Troisième Cycle : Disintegrator Rising
Disintegrator est le nom que Manson se donne au stade final de sa transformation. La réminiscence de son traumatisme d’enfant est à l’origine de ce troisième et dernier cycle au début duquel Manson la Rockstar devient le surhomme décrit par Nietszche, qu’il nomme l’Antéchrist. Ton moralisateur, phrasé martial, guitare apocalyptique, claviers impérieux, rythmique imparable : Manson est sûr de lui, serein, sa colère est maîtrisée et il livre sur "Antichrist Superstar" son discours à une foule déchaînée. Manson a maintenant le contrôle total de son existence, s’est libéré de l’éducation bien pensante empreinte de religion qu’il a reçue dans sa jeunesse et jette à la face de l’Amérique sa puissance dans le titre le plus violent et brute de l'album : "1996". Le riff est simple, le chant empli de violence, tout explose lors d'un refrain qui fera chanter des milliers et des milliers de personnes lors des concerts. Mais accablé de douleurs et de contradictions (« Anti song and anti me, I don’t deserve a chance to be »), il finit par craquer sur "The Minute of Decay", avec son chant intimiste et murmuré, sa basse hypnotisante et une guitare menaçante.
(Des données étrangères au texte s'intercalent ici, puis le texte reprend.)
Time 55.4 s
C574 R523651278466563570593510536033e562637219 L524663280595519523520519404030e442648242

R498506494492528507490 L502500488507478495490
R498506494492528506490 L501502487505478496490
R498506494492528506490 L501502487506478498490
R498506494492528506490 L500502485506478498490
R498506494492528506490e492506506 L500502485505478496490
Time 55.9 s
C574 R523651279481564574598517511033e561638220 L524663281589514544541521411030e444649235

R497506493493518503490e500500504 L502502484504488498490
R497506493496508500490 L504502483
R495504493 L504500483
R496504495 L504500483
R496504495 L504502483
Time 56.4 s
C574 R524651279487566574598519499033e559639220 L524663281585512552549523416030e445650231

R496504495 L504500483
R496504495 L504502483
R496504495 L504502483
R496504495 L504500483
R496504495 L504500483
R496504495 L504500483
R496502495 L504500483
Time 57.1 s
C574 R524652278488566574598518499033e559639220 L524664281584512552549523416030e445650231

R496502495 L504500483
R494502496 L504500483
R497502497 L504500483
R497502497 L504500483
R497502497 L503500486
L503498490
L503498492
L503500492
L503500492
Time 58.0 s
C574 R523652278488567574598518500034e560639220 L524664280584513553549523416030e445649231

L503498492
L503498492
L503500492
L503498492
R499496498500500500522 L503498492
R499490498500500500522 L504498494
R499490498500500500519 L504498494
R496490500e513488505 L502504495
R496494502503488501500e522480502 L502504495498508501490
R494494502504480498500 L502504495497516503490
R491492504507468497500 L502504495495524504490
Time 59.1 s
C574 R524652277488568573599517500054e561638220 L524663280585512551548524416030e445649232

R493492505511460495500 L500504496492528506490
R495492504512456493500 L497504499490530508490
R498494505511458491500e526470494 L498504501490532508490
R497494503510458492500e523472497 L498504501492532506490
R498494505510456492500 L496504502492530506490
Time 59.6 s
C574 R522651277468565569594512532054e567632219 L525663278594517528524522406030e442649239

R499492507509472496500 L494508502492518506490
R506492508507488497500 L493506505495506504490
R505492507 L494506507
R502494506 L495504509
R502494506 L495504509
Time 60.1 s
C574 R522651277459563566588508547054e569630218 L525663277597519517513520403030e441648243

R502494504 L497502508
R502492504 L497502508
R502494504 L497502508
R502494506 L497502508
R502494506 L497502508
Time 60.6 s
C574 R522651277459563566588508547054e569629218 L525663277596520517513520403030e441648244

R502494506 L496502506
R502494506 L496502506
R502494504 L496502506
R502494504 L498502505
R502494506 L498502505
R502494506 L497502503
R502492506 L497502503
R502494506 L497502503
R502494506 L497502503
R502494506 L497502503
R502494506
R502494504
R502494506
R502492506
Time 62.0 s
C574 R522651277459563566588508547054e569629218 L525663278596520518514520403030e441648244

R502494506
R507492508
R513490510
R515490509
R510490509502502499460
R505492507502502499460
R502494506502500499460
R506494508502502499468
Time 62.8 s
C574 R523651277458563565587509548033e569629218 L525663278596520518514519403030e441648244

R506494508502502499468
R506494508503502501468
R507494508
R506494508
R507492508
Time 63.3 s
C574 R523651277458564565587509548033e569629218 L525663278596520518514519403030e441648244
L'atmosphère est calme mais on sent que le répit est de courte durée et que tout peut chuter dans une violence sans nom d'une minute à l'autre, ce qui arrivera au cours de la chanson suivante.
Manson est devenu son propre Dieu et s’est accompli musicalement et spirituellement ("The Reflecting God", une des chansons aux paroles les plus obscures et controversées). Le cycle se conclut par "Man That you Fear", chanson calme empreinte d’une certaine sérénité, où est contée la mise à mort de l’Antéchrist par l’Église Chrétienne sur fond de claviers calmes et mélodiques, de batterie rebondissante. Le chant est intimiste, empreint d'une légère mélancolie. Un accord silencieux accompagne Manson tout le long du chemin qui le mène à sa perte inévitable. Le titre se termine sur de longs samples dissonants. Le silence, enfin. Un long silence... Puis des voix métalliques (des anges ?) viennent annoncer la renaissance de l’Antéchrist, sur fond de messages subliminaux (« Join the satanic army » entre 1:11 et 1:15). Le cercle se referme, les cycles peuvent recommencer.
Antichrist Superstar est un chef d’œuvre de symbolisme, une œuvre profonde et intelligemment bâtie. Chacun peut interpréter ses paroles obscures à sa façon, selon son vécu personnel et ses souffrances. Cet album est né du chaos et dans la douleur, Manson y déverse tout ce qu’il a sur le cœur, tout ce qui fait de lui ce qu’il est, toutes ses peurs. Je vous invite à visionner les clips qui reproduisent à merveille l'ambiance malsaine de l'album, mais également à lire la biographie de M. Manson ainsi que les interprétations beaucoup plus poussées que l’on peut trouver sur Internet. Vous n’en profiterez que plus grandement.